23h00 : Vortex (Noé)

Pour Vortex, la last minute queue était tout simplement bondée. On aurait cru que c’était le film le plus attendu du Festival, un vrai embouteillage à l’entrée du Théâtre Debussy. Et c’est sans compter l’heure et quart de retard causé par un imprévu lors de la projection qui précédait dans cette même salle. Après The Cradle of Civilization, Bill Murray, dont il est l’interprète, a endossé sa casquette de chanteur en reprenant le tube Aline de Christophe, puis a traversé la salle pour jeter des roses à son public. Du Murray dans toute sa splendeur et tendresse. Tout ça pour dire que la fatigue des jours précédents se faisait lourdement ressentir dans la queue.

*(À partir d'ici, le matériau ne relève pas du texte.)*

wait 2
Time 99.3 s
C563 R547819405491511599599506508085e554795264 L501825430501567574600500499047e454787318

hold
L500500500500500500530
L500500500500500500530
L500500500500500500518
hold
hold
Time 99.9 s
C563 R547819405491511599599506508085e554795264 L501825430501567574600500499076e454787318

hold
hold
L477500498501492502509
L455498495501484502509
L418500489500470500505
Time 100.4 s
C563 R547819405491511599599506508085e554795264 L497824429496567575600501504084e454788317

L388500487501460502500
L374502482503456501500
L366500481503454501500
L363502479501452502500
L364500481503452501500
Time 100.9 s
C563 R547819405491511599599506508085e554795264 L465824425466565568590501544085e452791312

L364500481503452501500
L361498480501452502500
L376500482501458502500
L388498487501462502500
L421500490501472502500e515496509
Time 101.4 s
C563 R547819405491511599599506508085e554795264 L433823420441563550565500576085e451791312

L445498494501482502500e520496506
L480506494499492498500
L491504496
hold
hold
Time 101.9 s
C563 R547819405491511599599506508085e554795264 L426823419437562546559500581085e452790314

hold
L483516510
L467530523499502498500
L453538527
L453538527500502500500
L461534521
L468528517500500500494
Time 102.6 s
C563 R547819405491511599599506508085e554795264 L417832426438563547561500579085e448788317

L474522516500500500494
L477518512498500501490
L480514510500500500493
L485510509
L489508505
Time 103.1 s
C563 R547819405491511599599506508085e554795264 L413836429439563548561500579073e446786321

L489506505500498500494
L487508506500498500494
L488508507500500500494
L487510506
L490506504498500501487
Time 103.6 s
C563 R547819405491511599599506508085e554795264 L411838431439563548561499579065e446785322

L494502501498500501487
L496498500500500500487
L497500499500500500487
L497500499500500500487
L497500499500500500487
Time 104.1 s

Avec Vortex, Gaspar Noé change radicalement de cap et de style dans ce long-métrage sélectionné en hors compétition (Cannes Première pour être plus exact) à la dernière minute. En effet, il sera surprenant de découvrir, pour les habitués de son psychédélisme à base de stroboscopes lumineux et d’éclairages néons, cette production inopinée dans une veine hyper réaliste. Il est certain que cette césure stylistique est due à sa near death experience lorsqu’il fut victime début 2020 d’une hémorragie cérébrale qui aurait bien pu faire disparaître un des cinéastes les plus controversés de sa génération. Ce sentiment de deuxième chance révolutionna son mode de vie, stoppant complètement sa consommation de drogues hallucinogènes et de tabac. Ainsi, il se métamorphosa pour proposer cette fois ci non pas un trip sous acide psychologiquement éreintant, mais plutôt une mise en abîme infiniment personnelle qui remet en cause son rapport avec sa propre mortalité. Il est clair que Noé prend de gros risques en s’essayant à un style qui n’est pas exactement le sien. En faisant appel au légendaire réalisateur italien de gialos Dario Argento (que l’on connaît bien sûr pour Suspiria ou encore Tenebrae) et à Françoise Lebrun, mythique interprète dans La Maman et la Putain de Jean Eustache, Noé nous propose ce portrait émouvant en split screen, technique cinématographique déjà utilisée dans son précédent moyen-métrage Lux Aeterna. 2h20 d’appartement labyrinthique à la découverte d’une part et d’autre de l’image de la moindre action, mouvement, ou rituel effectué par deux octogénaires séniles à la verge de la mort. Les prestations sont hors du commun, la réalisation toujours aussi pointue, quoique pas si technique ni innovante. La décoration de l’appartement est pensée dans les moindres détails jusqu’à être ornée des souvenirs de la vie des deux protagonistes, ajoutant réalisme et esthétique au film. Malgré tout, Noé semble avoir voulu se conformer au moule cinématographique Cannois : il s’est métamorphosé, passant de l’exubérant au bouleversant. Une œuvre très certainement à redécouvrir sans la moindre attente particulière pour pouvoir mieux l’apprécier.